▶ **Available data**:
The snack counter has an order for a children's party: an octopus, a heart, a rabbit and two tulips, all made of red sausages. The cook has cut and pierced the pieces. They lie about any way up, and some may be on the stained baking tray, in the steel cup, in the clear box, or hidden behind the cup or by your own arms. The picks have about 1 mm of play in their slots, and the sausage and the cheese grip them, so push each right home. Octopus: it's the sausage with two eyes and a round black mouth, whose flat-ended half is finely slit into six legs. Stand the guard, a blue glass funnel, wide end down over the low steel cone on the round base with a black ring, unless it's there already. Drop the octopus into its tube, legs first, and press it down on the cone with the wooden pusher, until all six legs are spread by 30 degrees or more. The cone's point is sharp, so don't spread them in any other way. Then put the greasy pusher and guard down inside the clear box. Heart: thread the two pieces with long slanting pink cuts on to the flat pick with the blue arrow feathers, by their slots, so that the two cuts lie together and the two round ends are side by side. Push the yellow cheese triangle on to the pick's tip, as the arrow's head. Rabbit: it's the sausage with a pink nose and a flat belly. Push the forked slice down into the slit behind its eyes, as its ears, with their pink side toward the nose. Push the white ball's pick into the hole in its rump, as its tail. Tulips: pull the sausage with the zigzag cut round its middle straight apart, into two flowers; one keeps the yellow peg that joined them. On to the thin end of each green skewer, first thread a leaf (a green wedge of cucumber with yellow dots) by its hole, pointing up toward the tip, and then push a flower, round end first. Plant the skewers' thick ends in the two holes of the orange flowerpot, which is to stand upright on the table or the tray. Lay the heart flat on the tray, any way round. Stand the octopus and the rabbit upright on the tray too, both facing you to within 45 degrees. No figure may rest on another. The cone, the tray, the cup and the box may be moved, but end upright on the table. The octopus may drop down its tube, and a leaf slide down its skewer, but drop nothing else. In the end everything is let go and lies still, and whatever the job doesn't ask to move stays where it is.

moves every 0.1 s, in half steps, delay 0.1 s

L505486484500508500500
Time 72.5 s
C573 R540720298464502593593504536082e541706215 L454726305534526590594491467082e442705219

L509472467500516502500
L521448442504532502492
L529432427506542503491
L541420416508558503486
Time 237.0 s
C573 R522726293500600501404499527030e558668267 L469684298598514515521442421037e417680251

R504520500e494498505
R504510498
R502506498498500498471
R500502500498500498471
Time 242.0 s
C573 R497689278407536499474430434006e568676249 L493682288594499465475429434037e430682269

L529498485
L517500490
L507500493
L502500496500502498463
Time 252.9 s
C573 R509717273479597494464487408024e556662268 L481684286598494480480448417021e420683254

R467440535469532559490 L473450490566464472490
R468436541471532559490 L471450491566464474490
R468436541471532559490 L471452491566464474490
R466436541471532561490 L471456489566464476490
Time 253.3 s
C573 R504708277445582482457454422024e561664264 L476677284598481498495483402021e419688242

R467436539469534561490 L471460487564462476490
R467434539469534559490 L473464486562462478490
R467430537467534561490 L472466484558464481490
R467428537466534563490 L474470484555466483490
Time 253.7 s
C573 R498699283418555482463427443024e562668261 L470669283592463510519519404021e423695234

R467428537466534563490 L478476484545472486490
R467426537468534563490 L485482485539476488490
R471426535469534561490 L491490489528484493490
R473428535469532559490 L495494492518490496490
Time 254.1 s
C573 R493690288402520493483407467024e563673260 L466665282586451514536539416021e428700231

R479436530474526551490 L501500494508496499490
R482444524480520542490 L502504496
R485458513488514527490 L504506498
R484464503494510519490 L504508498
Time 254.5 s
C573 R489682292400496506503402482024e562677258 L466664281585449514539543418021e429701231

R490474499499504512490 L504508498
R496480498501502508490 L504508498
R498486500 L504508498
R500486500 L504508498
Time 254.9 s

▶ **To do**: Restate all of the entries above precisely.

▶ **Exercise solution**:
The snack counter has an order for a children's party: an octopus, a heart, a rabbit and two tulips, all made of red sausages. The cook has cut and pierced the pieces. They lie about any way up, and some may be on the stained baking tray, in the steel cup, in the clear box, or hidden behind the cup or by your own arms. The picks have about 1 mm of play in their slots, and the sausage and the cheese grip them, so push each right home. Octopus: it's the sausage with two eyes and a round black mouth, whose flat-ended half is finely slit into six legs. Stand the guard, a blue glass funnel, wide end down over the low steel cone on the round base with a black ring, unless it's there already. Drop the octopus into its tube, legs first, and press it down on the cone with the wooden pusher, until all six legs are spread by 30 degrees or more. The cone's point is sharp, so don't spread them in any other way. Then put the greasy pusher and guard down inside the clear box. Heart: thread the two pieces with long slanting pink cuts on to the flat pick with the blue arrow feathers, by their slots, so that the two cuts lie together and the two round ends are side by side. Push the yellow cheese triangle on to the pick's tip, as the arrow's head. Rabbit: it's the sausage with a pink nose and a flat belly. Push the forked slice down into the slit behind its eyes, as its ears, with their pink side toward the nose. Push the white ball's pick into the hole in its rump, as its tail. Tulips: pull the sausage with the zigzag cut round its middle straight apart, into two flowers; one keeps the yellow peg that joined them. On to the thin end of each green skewer, first thread a leaf (a green wedge of cucumber with yellow dots) by its hole, pointing up toward the tip, and then push a flower, round end first. Plant the skewers' thick ends in the two holes of the orange flowerpot, which is to stand upright on the table or the tray. Lay the heart flat on the tray, any way round. Stand the octopus and the rabbit upright on the tray too, both facing you to within 45 degrees. No figure may rest on another. The cone, the tray, the cup and the box may be moved, but end upright on the table. The octopus may drop down its tube, and a leaf slide down its skewer, but drop nothing else. In the end everything is let go and lies still, and whatever the job doesn't ask to move stays where it is.

moves every 0.1 s, in half steps, delay 0.1 s

L505486484500508500500
Time 72.5 s
C573 R540720298464502593593504536082e541706215 L454726305534526590594491467082e442705219

L509472467500516502500
L521448442504532502492
L529432427506542503491
L541420416508558503486
Time 237.0 s
C573 R522726293500600501404499527030e558668267 L469684298598514515521442421037e417680251

R504520500e494498505
R504510498
R502506498498500498471
R500502500498500498471
Time 242.0 s
C573 R497689278407536499474430434006e568676249 L493682288594499465475429434037e430682269

L529498485
L517500490
L507500493
L502500496500502498463
Time 252.9 s
C573 R509717273479597494464487408024e556662268 L481684286598494480480448417021e420683254

R467440535469532559490 L473450490566464472490
R468436541471532559490 L471450491566464474490
R468436541471532559490 L471452491566464474490
R466436541471532561490 L471456489566464476490
Time 253.3 s
C573 R504708277445582482457454422024e561664264 L476677284598481498495483402021e419688242

R467436539469534561490 L471460487564462476490
R467434539469534559490 L473464486562462478490
R467430537467534561490 L472466484558464481490
R467428537466534563490 L474470484555466483490
Time 253.7 s
C573 R498699283418555482463427443024e562668261 L470669283592463510519519404021e423695234

R467428537466534563490 L478476484545472486490
R467426537468534563490 L485482485539476488490
R471426535469534561490 L491490489528484493490
R473428535469532559490 L495494492518490496490
Time 254.1 s
C573 R493690288402520493483407467024e563673260 L466665282586451514536539416021e428700231

R479436530474526551490 L501500494508496499490
R482444524480520542490 L502504496
R485458513488514527490 L504506498
R484464503494510519490 L504508498
Time 254.5 s
C573 R489682292400496506503402482024e562677258 L466664281585449514539543418021e429701231

R490474499499504512490 L504508498
R496480498501502508490 L504508498
R498486500 L504508498
R500486500 L504508498
Time 254.9 s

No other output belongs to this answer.